At the end of our Jamestown YC PHRF race on Tuesday, the wind died. The outgoing tide began pushing the fleet backwards, into the nearby mooring field. Several competitors had to fend off, and as I was doing so, I said to myself, “Gee, we’d be a lot better off if we just held on.” (Actually, I didn’t say, “Gee.” I must have picked that up from Scooby Doo or something.)
I didn’t hold on—the wind came up a few minutes later, and we ghosted across the finish line, capping off another wacky, wayward, weeknight wander on Narragansett Bay—but the incident left me wondering if there’s any rule prohibiting a racer from holding on to a moored boat?
Referencing my trusty copy of Dave Perry’s “Understanding the Racing Rules of Sailing Through 2012,” I found that Rule 45 allows for anchoring or even standing on the bottom and holding on to the boat.
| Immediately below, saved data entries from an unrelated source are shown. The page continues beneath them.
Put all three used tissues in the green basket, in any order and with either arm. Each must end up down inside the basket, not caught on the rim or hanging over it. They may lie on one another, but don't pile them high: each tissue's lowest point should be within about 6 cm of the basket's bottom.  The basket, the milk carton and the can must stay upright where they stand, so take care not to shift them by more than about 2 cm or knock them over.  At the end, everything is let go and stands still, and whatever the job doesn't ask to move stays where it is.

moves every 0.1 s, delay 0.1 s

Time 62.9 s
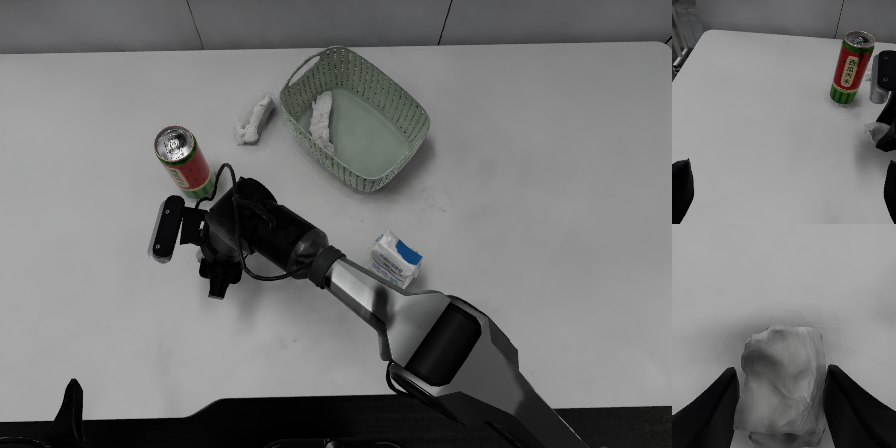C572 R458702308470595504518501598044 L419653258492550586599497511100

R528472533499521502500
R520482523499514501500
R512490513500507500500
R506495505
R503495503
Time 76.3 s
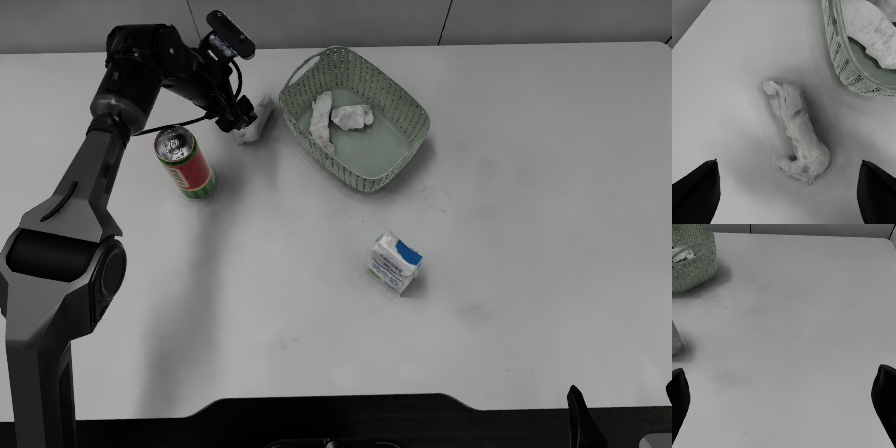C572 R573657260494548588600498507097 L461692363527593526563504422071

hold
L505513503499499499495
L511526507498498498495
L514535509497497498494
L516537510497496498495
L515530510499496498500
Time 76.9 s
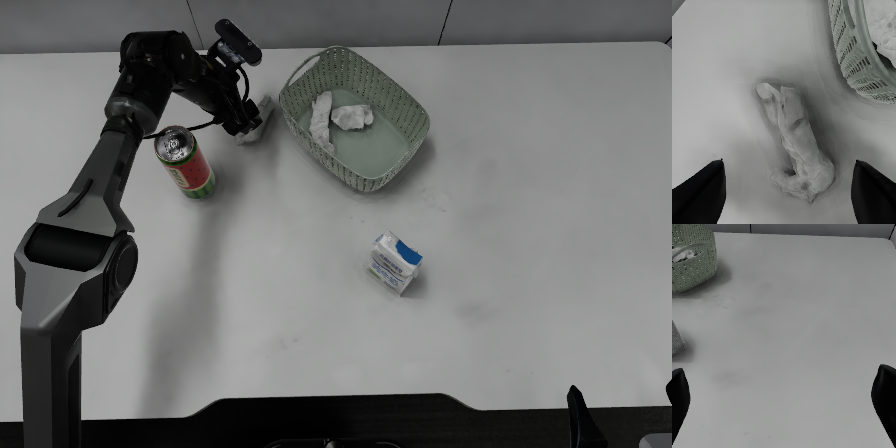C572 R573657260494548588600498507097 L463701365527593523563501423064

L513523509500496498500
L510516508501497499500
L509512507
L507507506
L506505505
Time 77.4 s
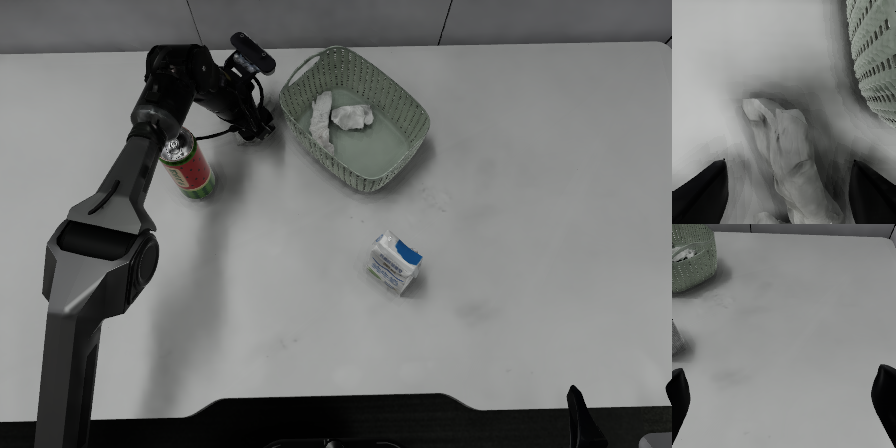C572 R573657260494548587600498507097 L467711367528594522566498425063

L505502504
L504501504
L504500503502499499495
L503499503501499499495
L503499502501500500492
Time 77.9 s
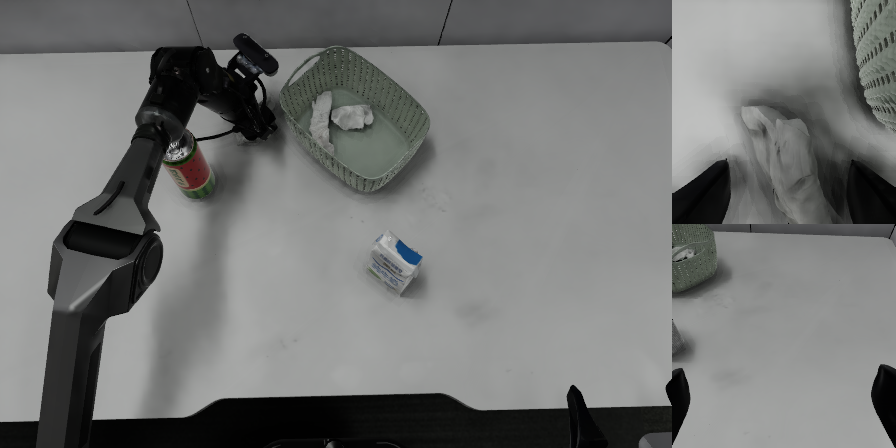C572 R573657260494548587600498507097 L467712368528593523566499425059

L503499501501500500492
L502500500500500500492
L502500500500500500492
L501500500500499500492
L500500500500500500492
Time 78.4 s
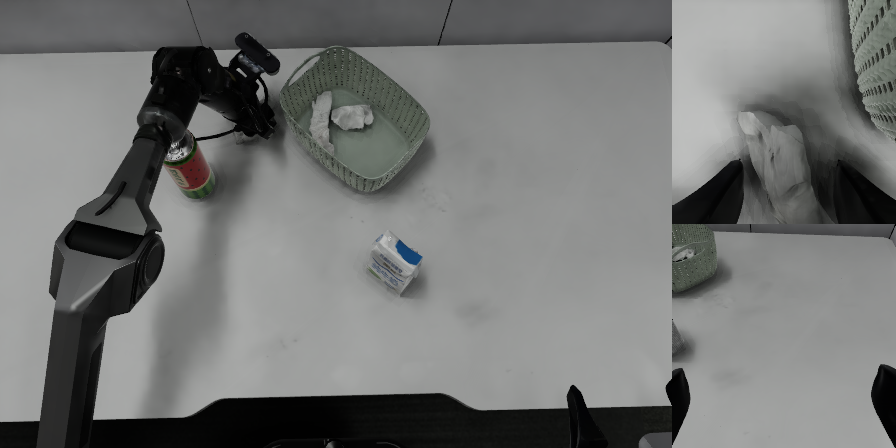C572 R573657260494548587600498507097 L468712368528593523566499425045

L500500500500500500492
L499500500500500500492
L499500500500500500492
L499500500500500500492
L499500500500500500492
But I didn’t see anything explicitly about moorings or moored boats, so I did what a lot of racers do: I emailed rules guru Dick Rose. Here’s what he said:
“The rule to read is Rule 45. It applies while you are racing—from the prep signal until you finish and clear the line and finish marks. You may not hold on to a mooring buoy, or another object which effectively moors you (including a moored boat, a dock, a lobster pot, or a government buoy). You may however have your crew stand on the bottom, and so you could ‘anchor’ to a rock by asking a crew to go overboard and stand on the rock while holding the boat.”
Funny, as we were regressing through the mooring field with the finish line fading ever farther away, even though I could never have told you that Rule 45 prohibited snagging a nearby mooring, I had that distinct feeling that doing so would be a weasel move. And as far as I can tell, that seems to be one of the basic tenets of the Racing Rules of Sailing—keeping the weasel at bay.